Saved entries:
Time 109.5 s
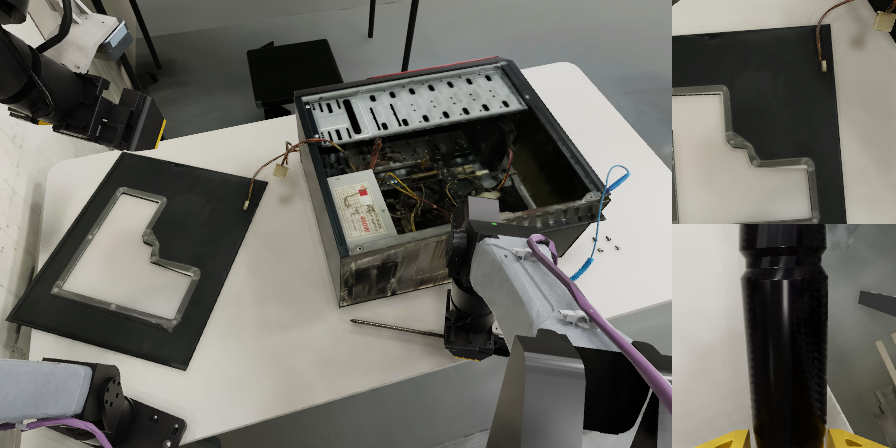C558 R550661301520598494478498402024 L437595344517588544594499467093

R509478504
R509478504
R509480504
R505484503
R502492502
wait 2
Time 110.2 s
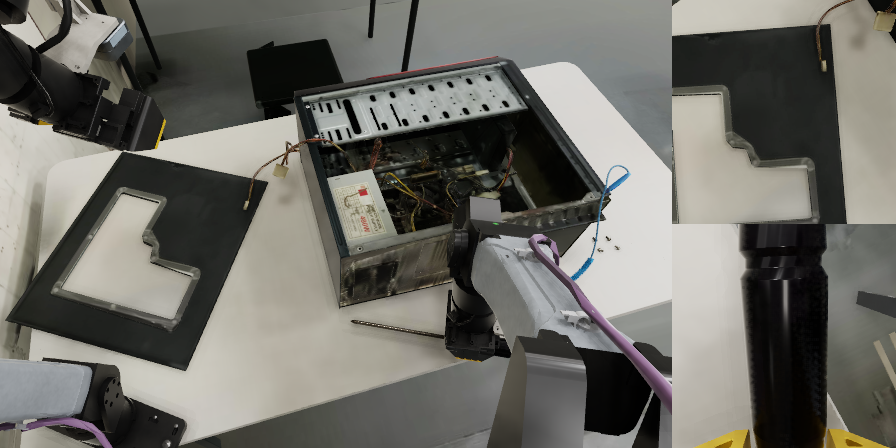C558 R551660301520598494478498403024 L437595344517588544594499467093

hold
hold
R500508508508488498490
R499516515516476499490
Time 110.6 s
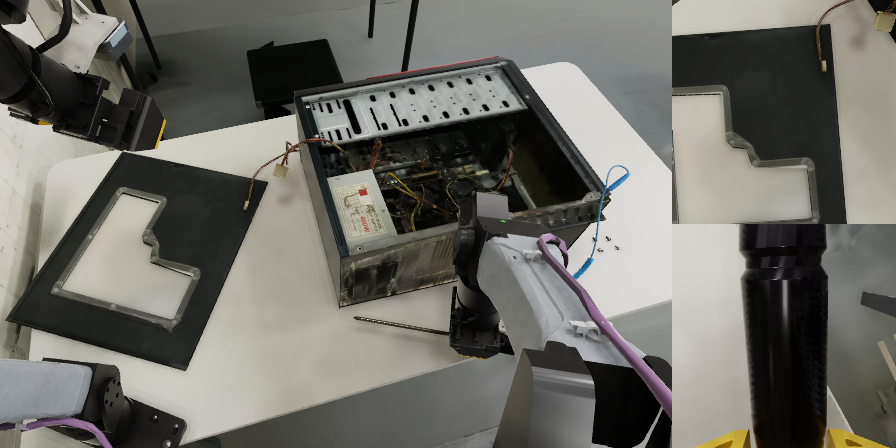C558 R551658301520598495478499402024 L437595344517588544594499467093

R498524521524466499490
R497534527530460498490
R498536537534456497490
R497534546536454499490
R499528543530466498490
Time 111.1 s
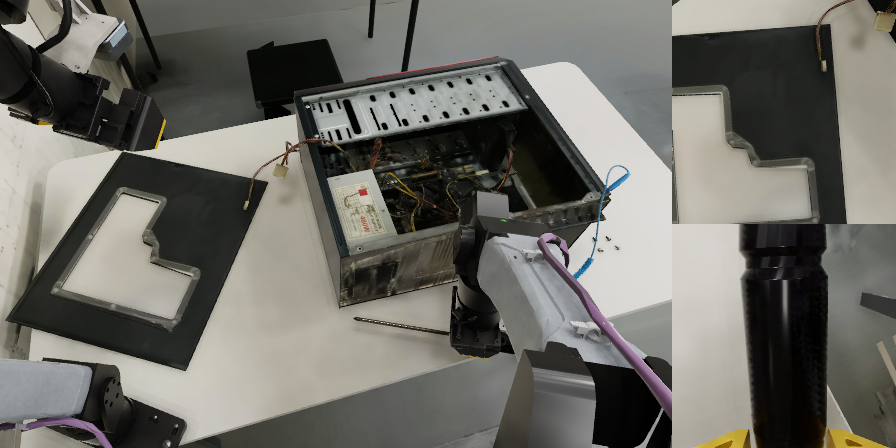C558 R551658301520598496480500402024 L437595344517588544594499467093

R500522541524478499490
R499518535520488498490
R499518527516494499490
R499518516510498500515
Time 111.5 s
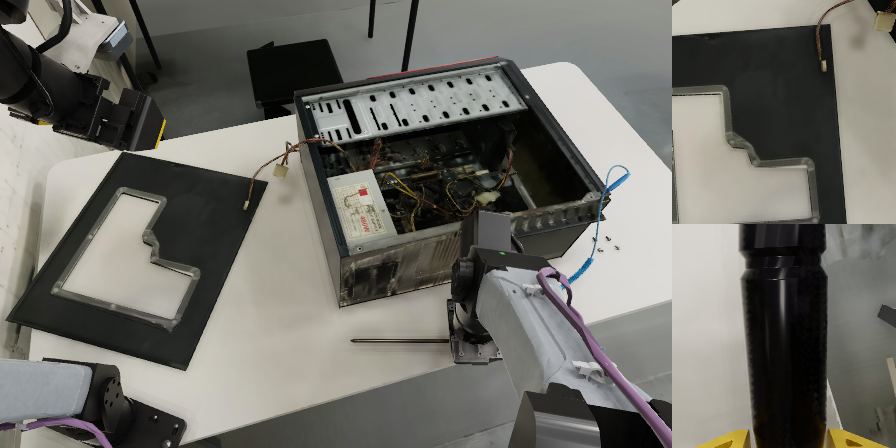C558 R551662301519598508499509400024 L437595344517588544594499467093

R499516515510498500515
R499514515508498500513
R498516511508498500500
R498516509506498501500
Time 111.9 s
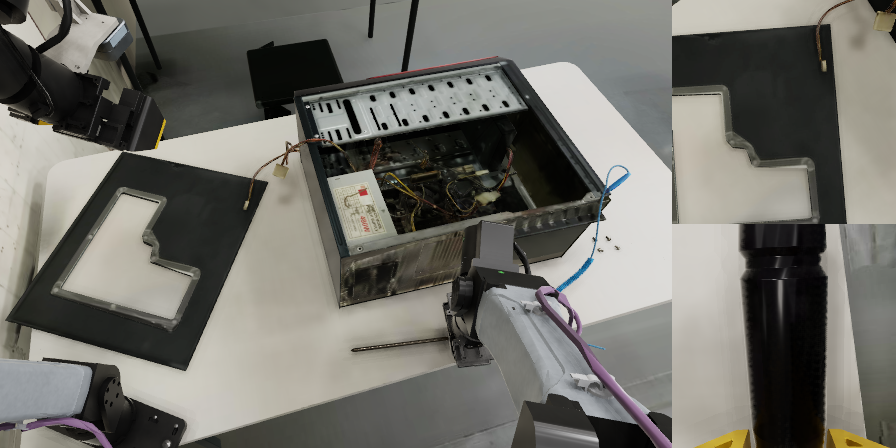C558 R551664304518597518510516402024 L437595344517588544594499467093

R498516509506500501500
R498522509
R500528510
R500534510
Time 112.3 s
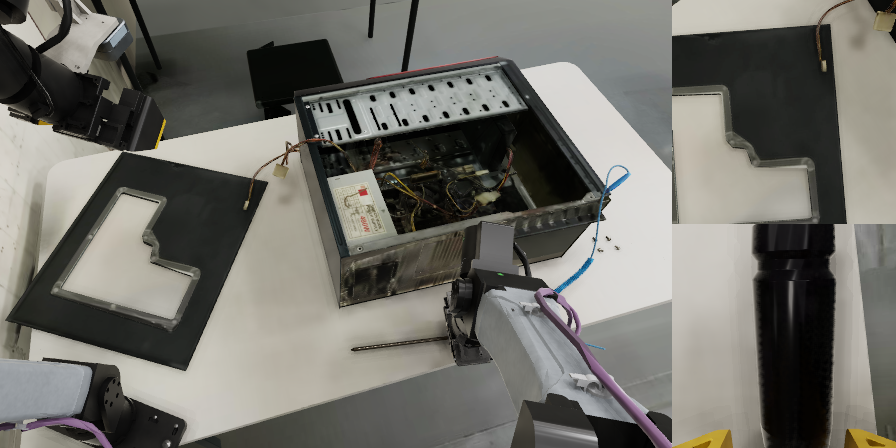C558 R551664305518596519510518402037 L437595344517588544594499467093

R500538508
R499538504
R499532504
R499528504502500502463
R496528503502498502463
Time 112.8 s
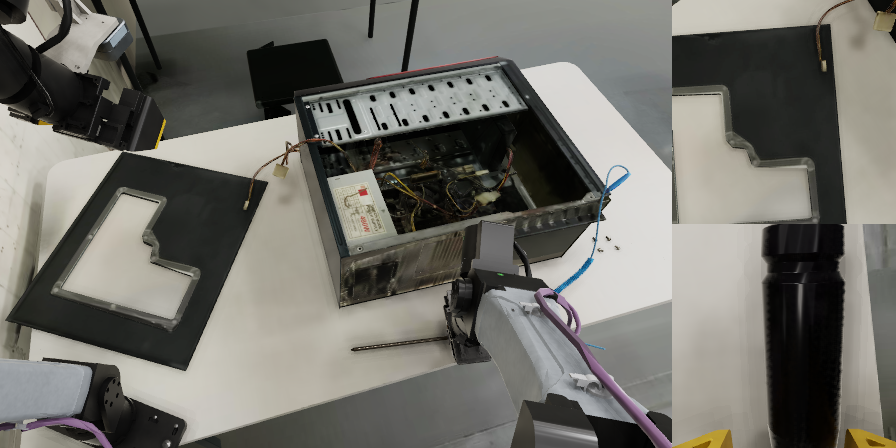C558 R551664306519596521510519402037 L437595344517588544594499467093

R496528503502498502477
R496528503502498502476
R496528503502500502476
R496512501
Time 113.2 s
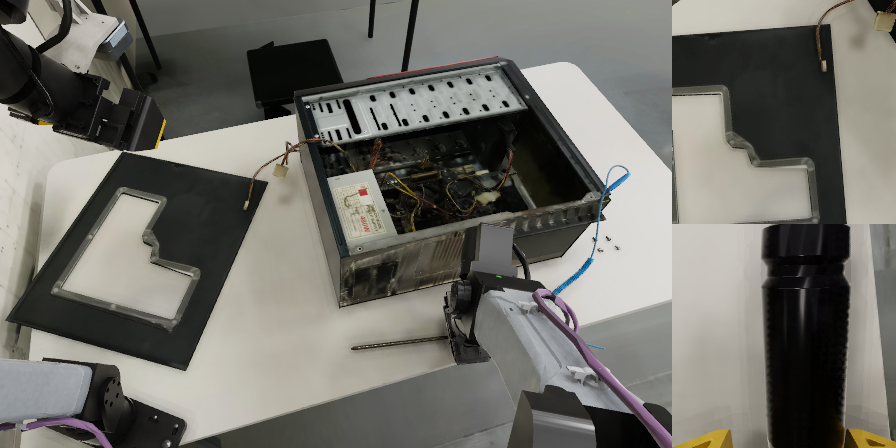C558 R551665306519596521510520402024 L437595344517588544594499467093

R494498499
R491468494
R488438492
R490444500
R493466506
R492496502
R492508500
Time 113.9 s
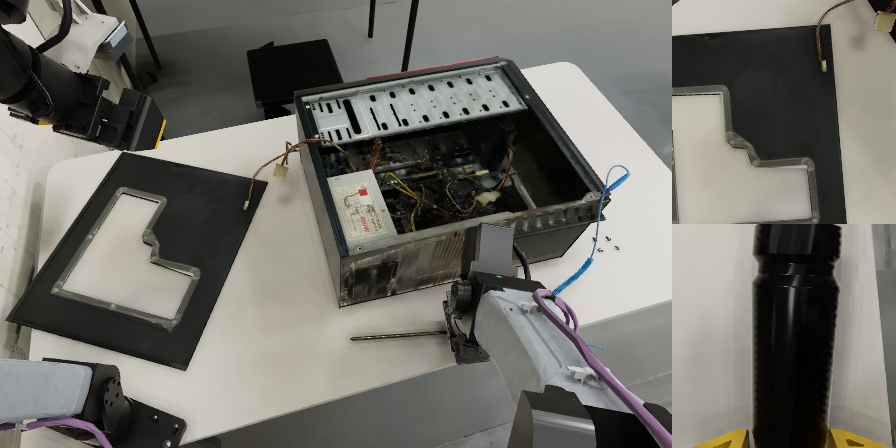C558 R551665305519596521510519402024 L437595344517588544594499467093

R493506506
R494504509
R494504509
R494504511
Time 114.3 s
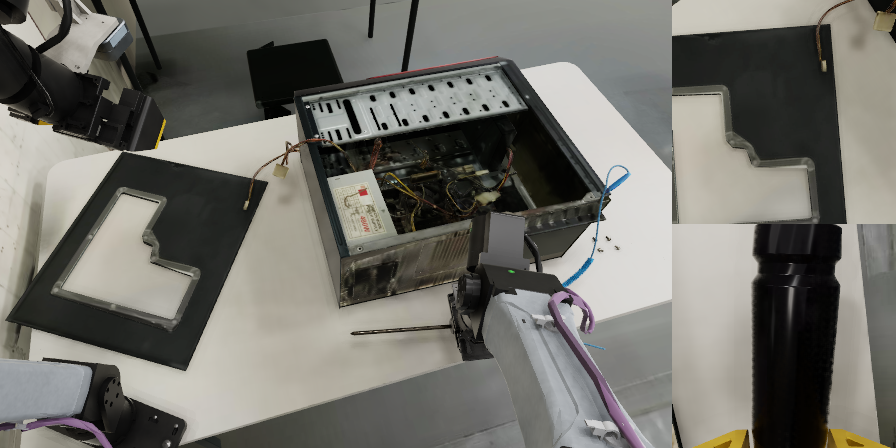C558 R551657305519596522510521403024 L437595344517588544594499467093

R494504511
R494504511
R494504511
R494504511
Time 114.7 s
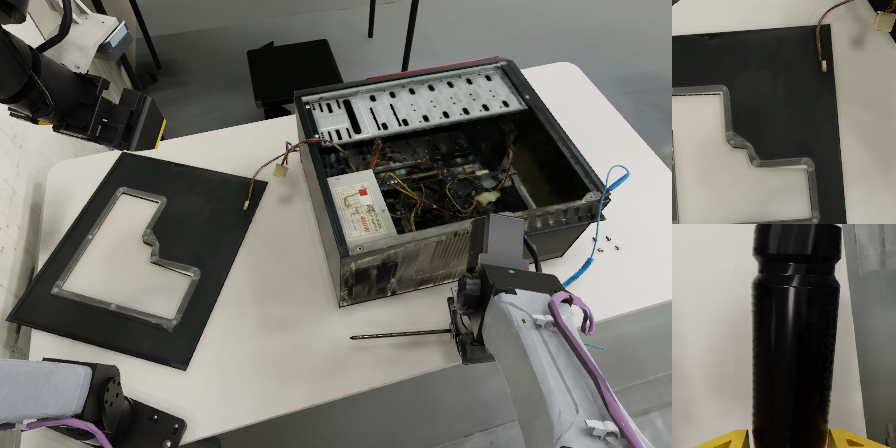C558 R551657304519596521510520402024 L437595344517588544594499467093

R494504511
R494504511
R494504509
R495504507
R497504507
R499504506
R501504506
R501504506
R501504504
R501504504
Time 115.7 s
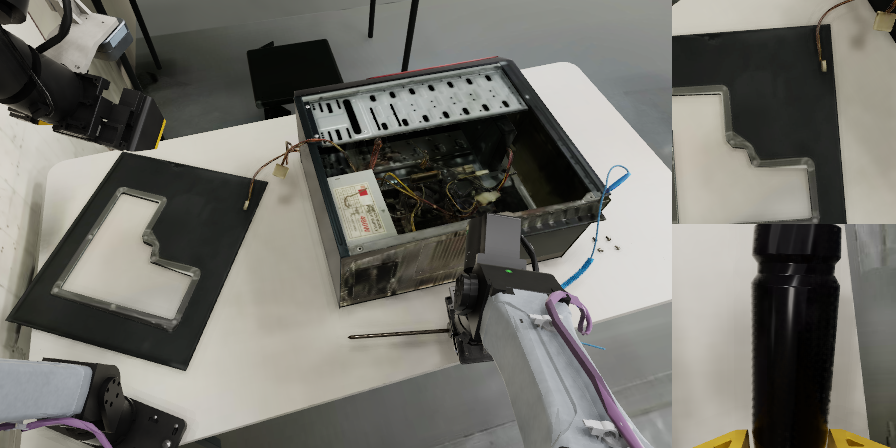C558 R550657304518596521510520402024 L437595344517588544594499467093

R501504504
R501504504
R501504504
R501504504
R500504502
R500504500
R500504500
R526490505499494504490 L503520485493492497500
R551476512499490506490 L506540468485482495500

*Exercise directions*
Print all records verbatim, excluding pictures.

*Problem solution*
Time 109.5 s
C558 R550661301520598494478498402024 L437595344517588544594499467093

R509478504
R509478504
R509480504
R505484503
R502492502
wait 2
Time 110.2 s
C558 R551660301520598494478498403024 L437595344517588544594499467093

hold
hold
R500508508508488498490
R499516515516476499490
Time 110.6 s
C558 R551658301520598495478499402024 L437595344517588544594499467093

R498524521524466499490
R497534527530460498490
R498536537534456497490
R497534546536454499490
R499528543530466498490
Time 111.1 s
C558 R551658301520598496480500402024 L437595344517588544594499467093

R500522541524478499490
R499518535520488498490
R499518527516494499490
R499518516510498500515
Time 111.5 s
C558 R551662301519598508499509400024 L437595344517588544594499467093

R499516515510498500515
R499514515508498500513
R498516511508498500500
R498516509506498501500
Time 111.9 s
C558 R551664304518597518510516402024 L437595344517588544594499467093

R498516509506500501500
R498522509
R500528510
R500534510
Time 112.3 s
C558 R551664305518596519510518402037 L437595344517588544594499467093

R500538508
R499538504
R499532504
R499528504502500502463
R496528503502498502463
Time 112.8 s
C558 R551664306519596521510519402037 L437595344517588544594499467093

R496528503502498502477
R496528503502498502476
R496528503502500502476
R496512501
Time 113.2 s
C558 R551665306519596521510520402024 L437595344517588544594499467093

R494498499
R491468494
R488438492
R490444500
R493466506
R492496502
R492508500
Time 113.9 s
C558 R551665305519596521510519402024 L437595344517588544594499467093

R493506506
R494504509
R494504509
R494504511
Time 114.3 s
C558 R551657305519596522510521403024 L437595344517588544594499467093

R494504511
R494504511
R494504511
R494504511
Time 114.7 s
C558 R551657304519596521510520402024 L437595344517588544594499467093

R494504511
R494504511
R494504509
R495504507
R497504507
R499504506
R501504506
R501504506
R501504504
R501504504
Time 115.7 s
C558 R550657304518596521510520402024 L437595344517588544594499467093

R501504504
R501504504
R501504504
R501504504
R500504502
R500504500
R500504500
R526490505499494504490 L503520485493492497500
R551476512499490506490 L506540468485482495500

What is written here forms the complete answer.